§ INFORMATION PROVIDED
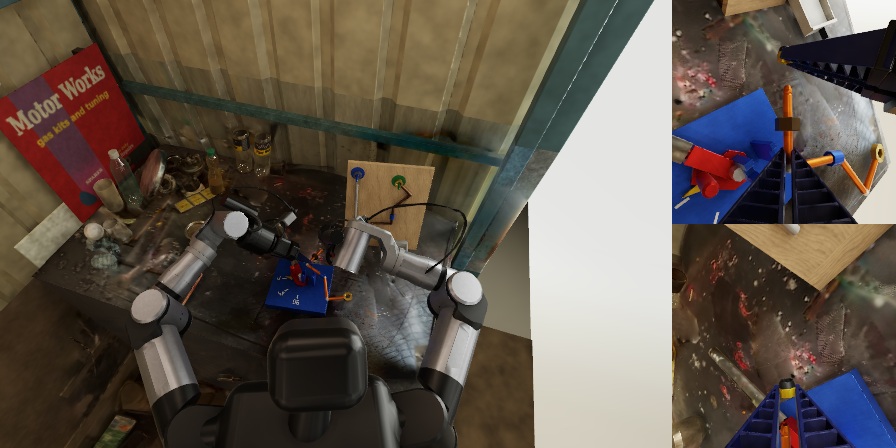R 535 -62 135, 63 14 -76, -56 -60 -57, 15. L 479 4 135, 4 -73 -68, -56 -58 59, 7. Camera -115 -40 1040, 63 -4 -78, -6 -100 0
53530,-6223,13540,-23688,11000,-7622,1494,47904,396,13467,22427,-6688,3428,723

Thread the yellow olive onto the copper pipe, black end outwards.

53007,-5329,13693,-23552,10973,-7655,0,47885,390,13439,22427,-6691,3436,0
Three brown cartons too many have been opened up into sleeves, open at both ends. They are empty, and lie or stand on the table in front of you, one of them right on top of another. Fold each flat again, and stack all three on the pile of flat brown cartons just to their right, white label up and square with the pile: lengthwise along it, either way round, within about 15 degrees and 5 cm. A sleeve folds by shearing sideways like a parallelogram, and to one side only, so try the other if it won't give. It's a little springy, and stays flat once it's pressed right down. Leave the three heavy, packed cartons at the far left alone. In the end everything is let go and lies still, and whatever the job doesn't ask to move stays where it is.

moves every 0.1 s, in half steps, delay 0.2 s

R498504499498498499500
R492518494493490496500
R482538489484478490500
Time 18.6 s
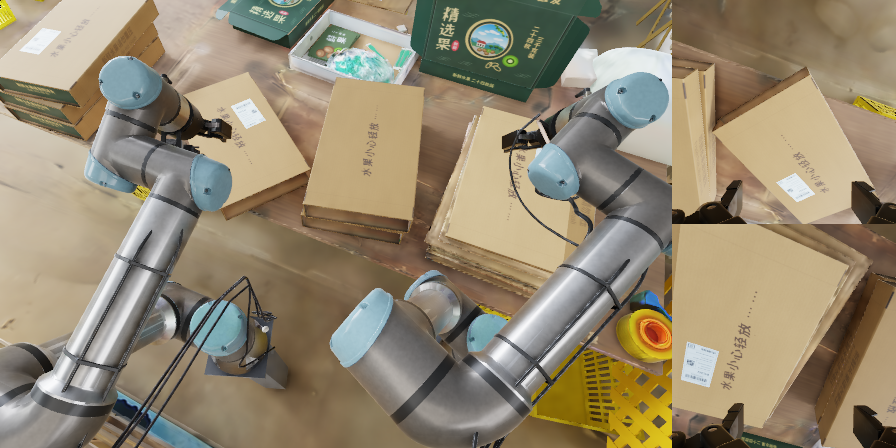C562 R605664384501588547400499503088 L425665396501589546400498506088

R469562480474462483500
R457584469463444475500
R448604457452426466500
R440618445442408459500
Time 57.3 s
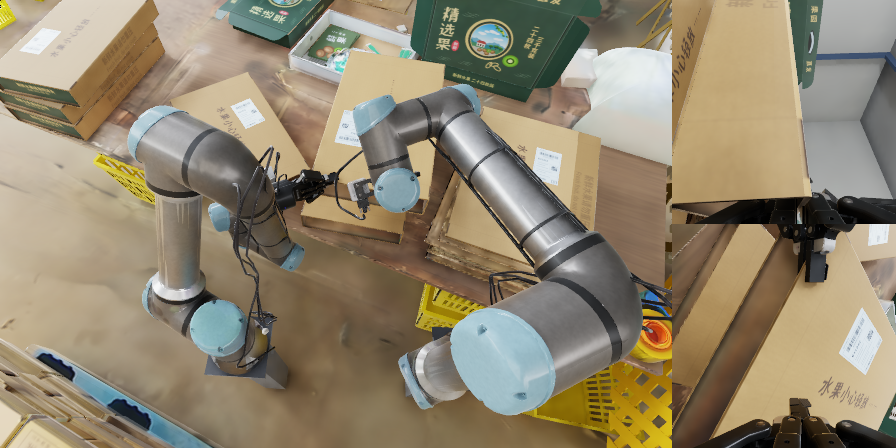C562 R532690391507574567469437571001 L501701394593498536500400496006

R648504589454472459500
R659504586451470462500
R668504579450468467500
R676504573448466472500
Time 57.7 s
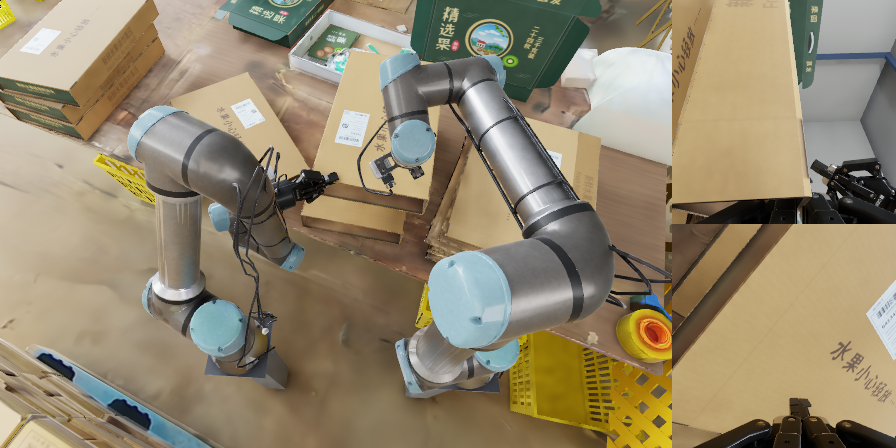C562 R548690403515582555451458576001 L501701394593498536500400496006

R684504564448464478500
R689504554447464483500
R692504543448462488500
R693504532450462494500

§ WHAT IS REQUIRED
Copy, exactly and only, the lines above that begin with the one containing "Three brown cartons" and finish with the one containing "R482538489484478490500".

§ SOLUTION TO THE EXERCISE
Three brown cartons too many have been opened up into sleeves, open at both ends. They are empty, and lie or stand on the table in front of you, one of them right on top of another. Fold each flat again, and stack all three on the pile of flat brown cartons just to their right, white label up and square with the pile: lengthwise along it, either way round, within about 15 degrees and 5 cm. A sleeve folds by shearing sideways like a parallelogram, and to one side only, so try the other if it won't give. It's a little springy, and stays flat once it's pressed right down. Leave the three heavy, packed cartons at the far left alone. In the end everything is let go and lies still, and whatever the job doesn't ask to move stays where it is.

moves every 0.1 s, in half steps, delay 0.2 s

R498504499498498499500
R492518494493490496500
R482538489484478490500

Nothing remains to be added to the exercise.